Could you post the DDL (CREATE TABLE statement) for this table? Right click on the table in Object Explorer, click on Script Table, then CREATE to, then clipboard. Then all you have to do is paste it in a post on this thread.

rjbirkett SSC-Addicted Points: 488 More actions · Answer 2

Lynn,

How am I going to process each record without looping through? For/Next? Next n? you have to iterate somehow, right?

Rob

Lynn Pettis SSC Guru Points: 442467 More actions · Answer 3

Bill Talada (6/29/2012)
I can save you a ton of trouble.

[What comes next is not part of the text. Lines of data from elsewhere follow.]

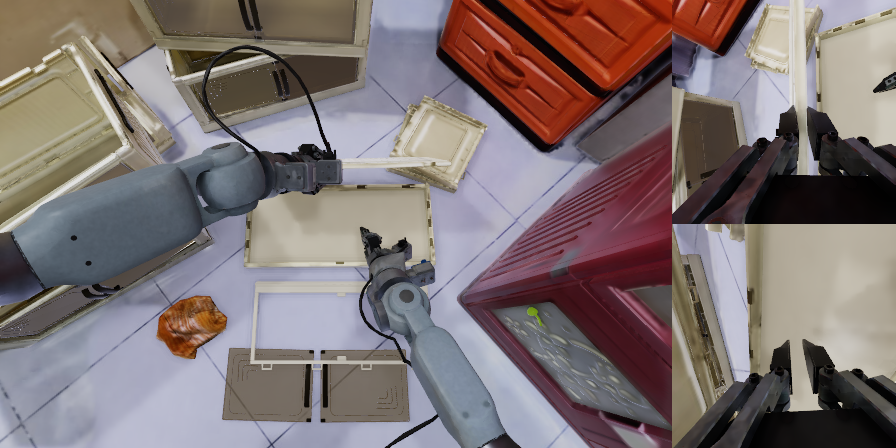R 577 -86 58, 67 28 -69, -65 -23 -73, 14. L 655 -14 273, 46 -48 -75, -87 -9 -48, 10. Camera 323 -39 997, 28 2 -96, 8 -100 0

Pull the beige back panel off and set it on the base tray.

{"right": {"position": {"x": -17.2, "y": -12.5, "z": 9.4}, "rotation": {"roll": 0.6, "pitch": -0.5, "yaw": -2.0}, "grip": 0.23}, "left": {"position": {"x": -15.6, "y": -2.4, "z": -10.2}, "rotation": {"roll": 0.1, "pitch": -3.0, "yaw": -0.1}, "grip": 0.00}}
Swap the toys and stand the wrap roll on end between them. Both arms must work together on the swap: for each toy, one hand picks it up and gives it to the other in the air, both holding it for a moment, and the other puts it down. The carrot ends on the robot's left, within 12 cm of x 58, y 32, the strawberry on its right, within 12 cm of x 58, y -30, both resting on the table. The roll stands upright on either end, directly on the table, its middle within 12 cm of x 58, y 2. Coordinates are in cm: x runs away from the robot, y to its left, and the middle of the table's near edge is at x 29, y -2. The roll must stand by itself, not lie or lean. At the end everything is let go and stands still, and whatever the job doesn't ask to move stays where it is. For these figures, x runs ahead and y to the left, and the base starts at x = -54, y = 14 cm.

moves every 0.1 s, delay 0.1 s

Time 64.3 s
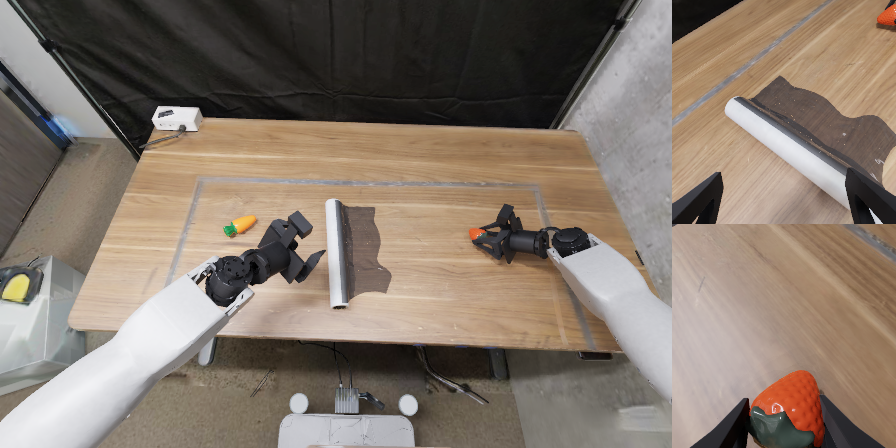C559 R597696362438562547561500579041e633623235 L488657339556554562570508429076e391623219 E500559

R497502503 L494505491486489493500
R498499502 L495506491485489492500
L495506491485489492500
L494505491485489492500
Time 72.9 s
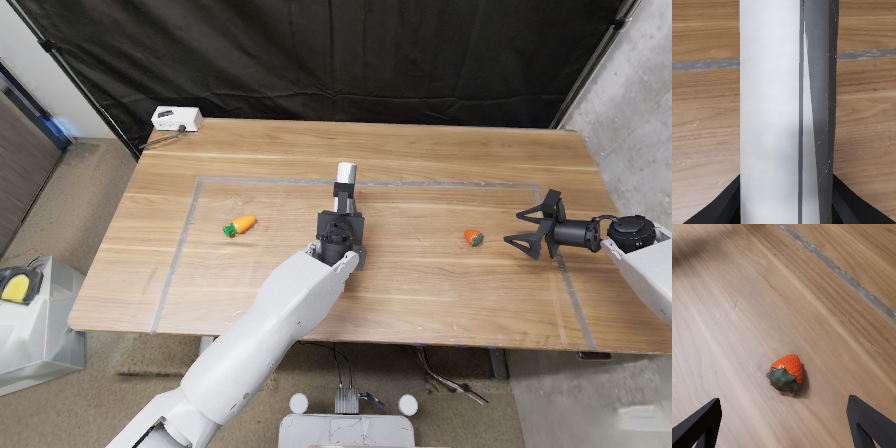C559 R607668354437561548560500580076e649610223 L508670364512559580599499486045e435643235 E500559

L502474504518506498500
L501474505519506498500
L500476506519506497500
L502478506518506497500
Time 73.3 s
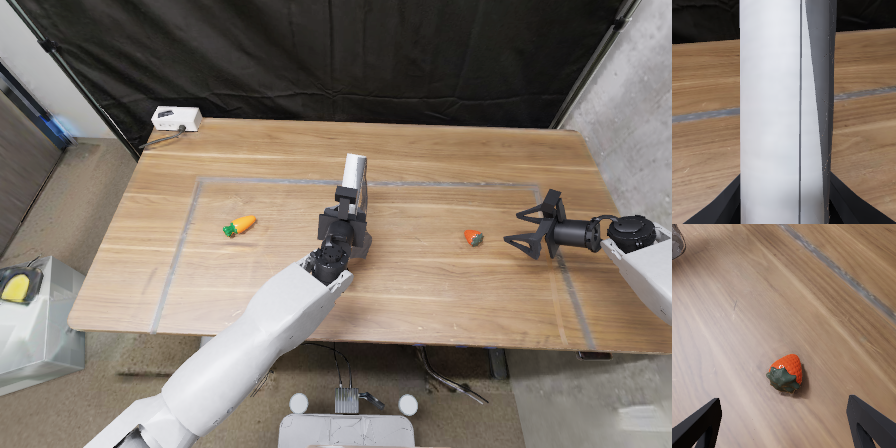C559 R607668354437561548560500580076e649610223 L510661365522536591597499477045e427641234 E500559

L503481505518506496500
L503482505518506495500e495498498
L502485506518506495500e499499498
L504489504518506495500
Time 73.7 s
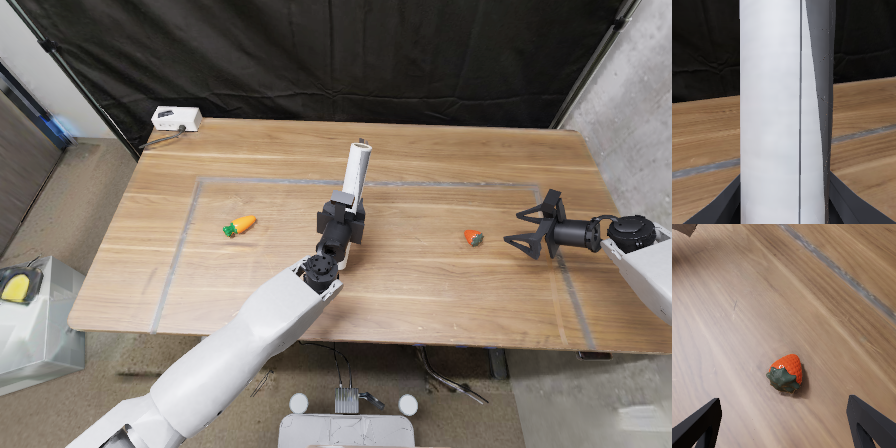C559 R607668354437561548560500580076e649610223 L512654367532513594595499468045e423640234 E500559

Pass your string to this function and it will return a table of all the tokens in order. Then you can select directly from the tokens table into a typed table.
IF EXISTS (SELECT * FROM dbo.sysobjects WHERE id = object_id(N'dbo.StringParse') AND xtype IN (N'FN', N'IF', N'TF'))
DROP FUNCTION dbo.StringParse
GO
CREATE FUNCTION dbo.StringParse(
@STR varchar(max),
@delimiter varchar(20),
@emptytonull bit)
returns @tokens TABLE (rownbr int PRIMARY KEY NOT NULL, token varchar(max) NULL)
AS
-- written BY Bill Talada
BEGIN
/*
split a string INTO tokens AND RETURN them IN a TABLE.
empty string returns one NULL row
a string WITH only a delimiter returns two NULL rows, one before it AND one after it.
a delimiter at the beginning means a NULL value appears before it.
two delimiters IN a row implies a NULL value BETWEEN them.
a delimiter at the END OF string implies a NULL value after it.
*/
DECLARE
@delimiterlength int,
@currptr int,
@nextptr int,
@token varchar(max),
@rownbr int
SET @delimiterlength = datalength(@delimiter)
SET @rownbr = 0
SET @currptr = 1 - @delimiterlength
SET @nextptr = charindex(@delimiter, @STR, @currptr+@delimiterlength)
--SELECT @currptr, @nextptr, @delimiterlength
WHILE @nextptr > 0
BEGIN
SET @rownbr = @rownbr + 1
SET @token = substring(@str, @currptr+@delimiterlength, @nextptr - (@currptr+@delimiterlength))
IF len(@token) = 0
BEGIN
IF @emptytonull=1
SET @token = NULL
ELSE
SET @token = ''
END
INSERT INTO @tokens VALUES (@rownbr, @token)
SET @currptr=@nextptr
SET @nextptr=charindex(@delimiter, @STR, @currptr+@delimiterlength)
END
-- last row
SET @rownbr = @rownbr + 1
SET @token = substring(@str, @currptr + @delimiterlength, datalength(@str) - @currptr + @delimiterlength)
IF len(@token) = 0
BEGIN
IF @emptytonull=1
SET @token = NULL
ELSE
SET @token = ''
END
INSERT INTO @tokens VALUES (@rownbr, @token)
RETURN
END
go

There are a few small issues with this particular split function. One, it uses a while loop. Two, it is a mutli-statement table valued function.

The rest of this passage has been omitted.